Unlike with tax rates and spending cuts, Democrats should not fully accept the Republican framing. Entitlements have nothing to do with the budget, as they are paid into through dedicated taxes (ex. Payroll taxes), and Democrats should not buy into the false narrative that entitlement cuts are necessary to improve the budget. Such a conflation would allow future fights over entitlements and would likely be harmful to entitlements in the long term.

That said, Democrats should suggest reforms to entitlements in competition with the Republican “reforms” (read: cuts). Simple changes to the payroll tax structure that remove the upper limit on payroll tax contributions can allow entitlements to remain solvent for the foreseeable future. Currently, individuals pay 4.2% (a normal rate of 6.2%, reduced by temporary tax cuts) of the first $102,000 of income in payroll taxes. By removing the upper cap, thus causing people to pay 4.2% of all income (under the Democratic plan this could also include capital gains) into the entitlement trust funds, Democrats could ensure full sustainability for both Medicare and Social Security without cuts to benefits.

Democrats should propose removing the upper cap on payroll tax contributions in order to sustain entitlements as well as to force the Republicans to capitulate on entitlement reform. If this fix were to pass, entitlements would be solvent for decades (if not forever) and Republicans would have an extremely hard time justifying future cuts to the programs.

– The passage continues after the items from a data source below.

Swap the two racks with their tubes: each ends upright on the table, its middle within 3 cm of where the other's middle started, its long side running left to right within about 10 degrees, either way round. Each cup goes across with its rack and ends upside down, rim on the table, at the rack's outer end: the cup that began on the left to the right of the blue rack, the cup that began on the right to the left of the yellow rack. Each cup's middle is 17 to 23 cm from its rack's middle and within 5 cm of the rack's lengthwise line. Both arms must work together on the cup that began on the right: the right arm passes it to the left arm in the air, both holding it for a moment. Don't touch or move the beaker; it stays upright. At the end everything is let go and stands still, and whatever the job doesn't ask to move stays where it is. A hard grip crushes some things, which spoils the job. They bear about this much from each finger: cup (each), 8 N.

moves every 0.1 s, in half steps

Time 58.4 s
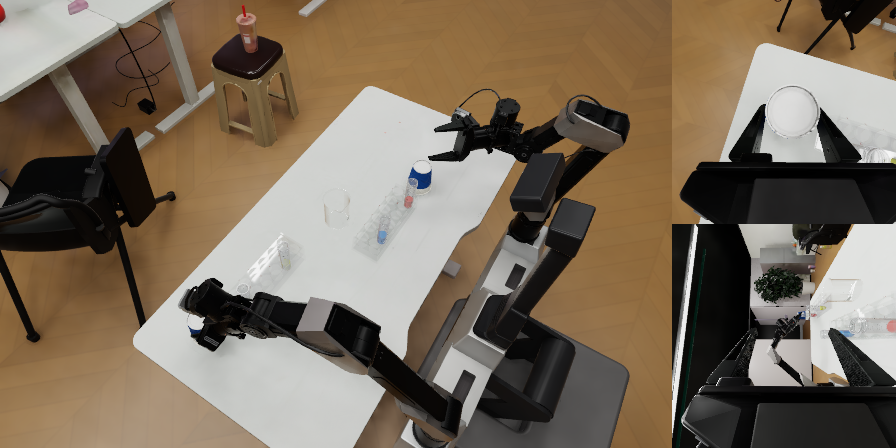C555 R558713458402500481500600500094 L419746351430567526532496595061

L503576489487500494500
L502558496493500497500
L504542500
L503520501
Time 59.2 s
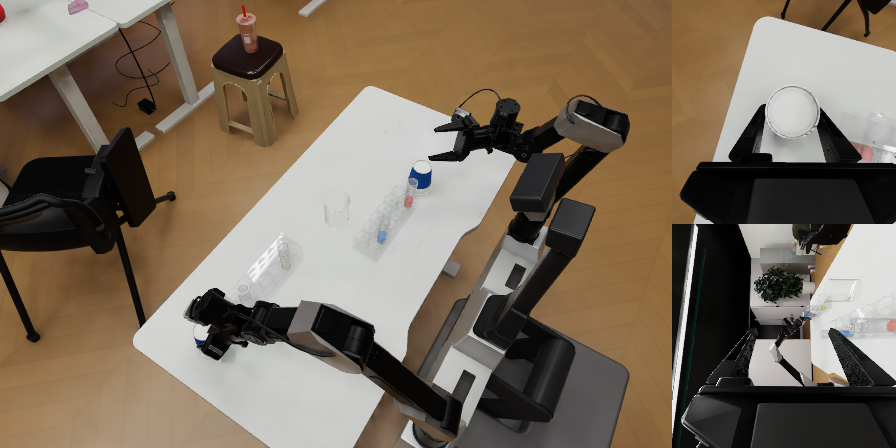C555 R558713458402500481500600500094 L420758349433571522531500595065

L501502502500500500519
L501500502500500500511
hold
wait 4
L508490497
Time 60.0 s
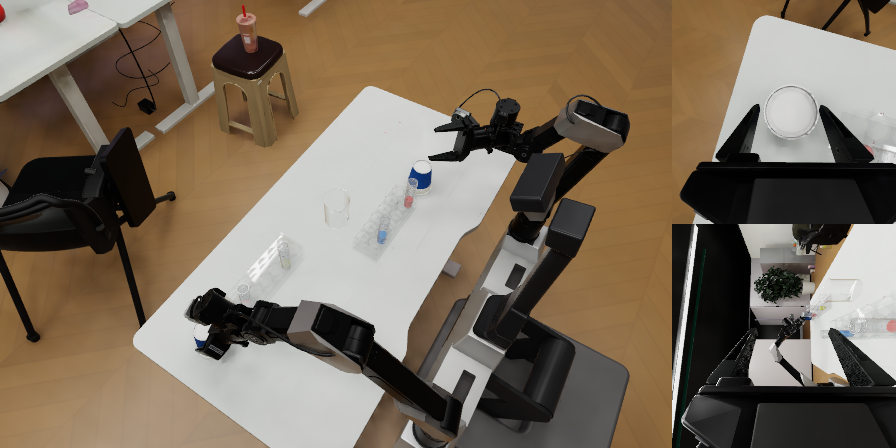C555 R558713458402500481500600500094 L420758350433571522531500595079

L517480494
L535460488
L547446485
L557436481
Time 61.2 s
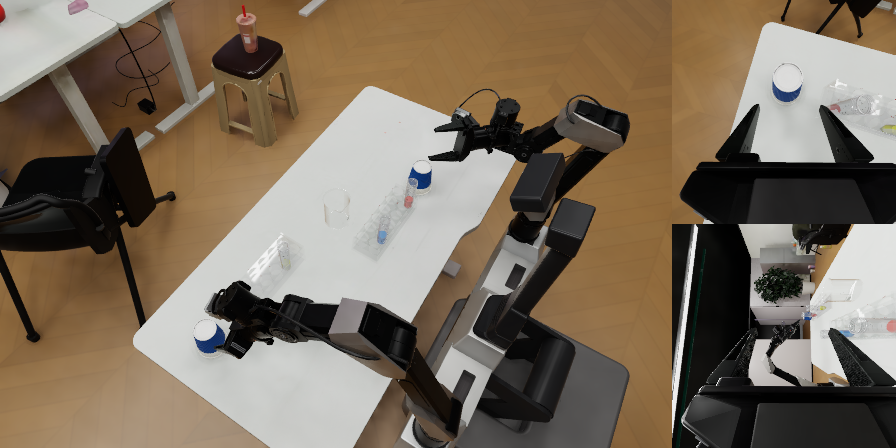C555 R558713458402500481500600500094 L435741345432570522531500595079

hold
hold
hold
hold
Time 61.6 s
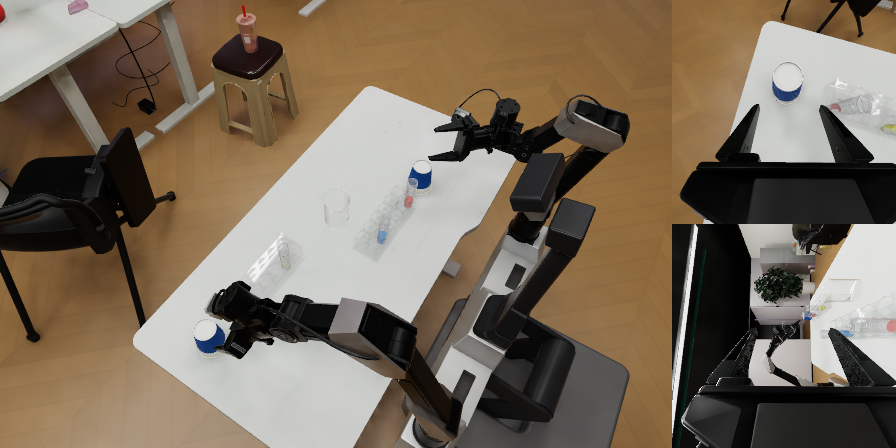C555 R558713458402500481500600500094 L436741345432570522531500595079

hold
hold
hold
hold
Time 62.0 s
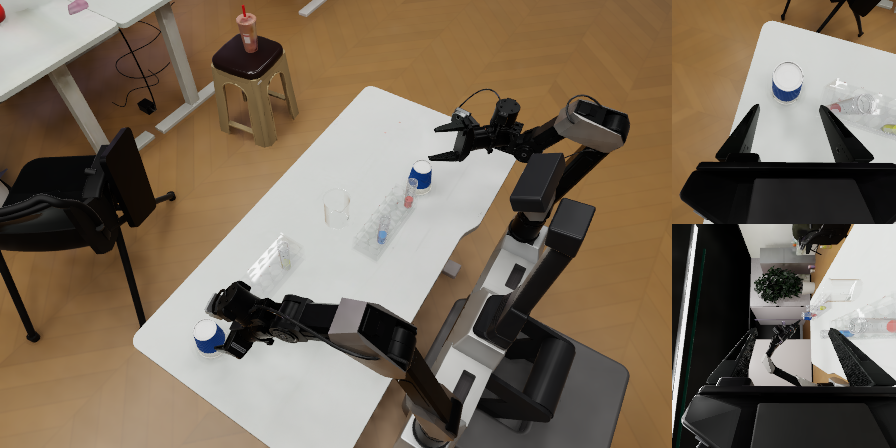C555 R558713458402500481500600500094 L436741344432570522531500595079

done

When the Republicans inevitably line up to protect the rich and continue to propose their plan of benefit cuts and age eligibility increases, Democrats should use this position to pulverize them in the public eye. Americans love the entitlement programs and consistently line up to defends them if threatened (even Romney tried to capitalize upon this by accusing Obama of cutting Medicare to fund ObamaCare). By turning this situation into a simple choice between the Republican cuts and the Democrats tax reform, Democrats can score a concrete policy and political win:

On one side of the debate, we have the Republicans who want to cut entitlement benefits and raise the eligibility age for everybody in order to extend the program by a few years. On the other side, we have the Democrats, who want to  make people who have money to spare pay a little more to the Medicare and Security trusts in order to sustain the program ad infinitum. If the Democrats present this case to the public with any reasonable level of coherence, they will win and the Republicans will either capitulate quickly or go down fighting and damaging their party brand.

 

Conclusion

By adopting the Republican framing of the debate in some cases, Democrats can force the Republicans to debate their unpopular policies without the buffer of generality—rather than being able to simple brand the Democrats as the “tax and spend party”, Republicans would be forced to debate specific program cuts, tax loopholes and entitlement reforms. Due to the widely unpopular nature of some of the Republican policy plans, they hate discussing specifics (Case in Point: the Jello-like Romney tax loophole removal answers during debates), and this tactic could easily force them to do what they hate.

At a minimum, this tactic would force the media and political punditry to begin discussing the differences between Republican and Democratic economic policies on a specific level rather than a macro level. This would turn the debate from one over whether or not to cut entitlement programs and benefits for the poor, to one over whether the poor and middle class should have their programs cut in order to sustain low taxes for the wealthy.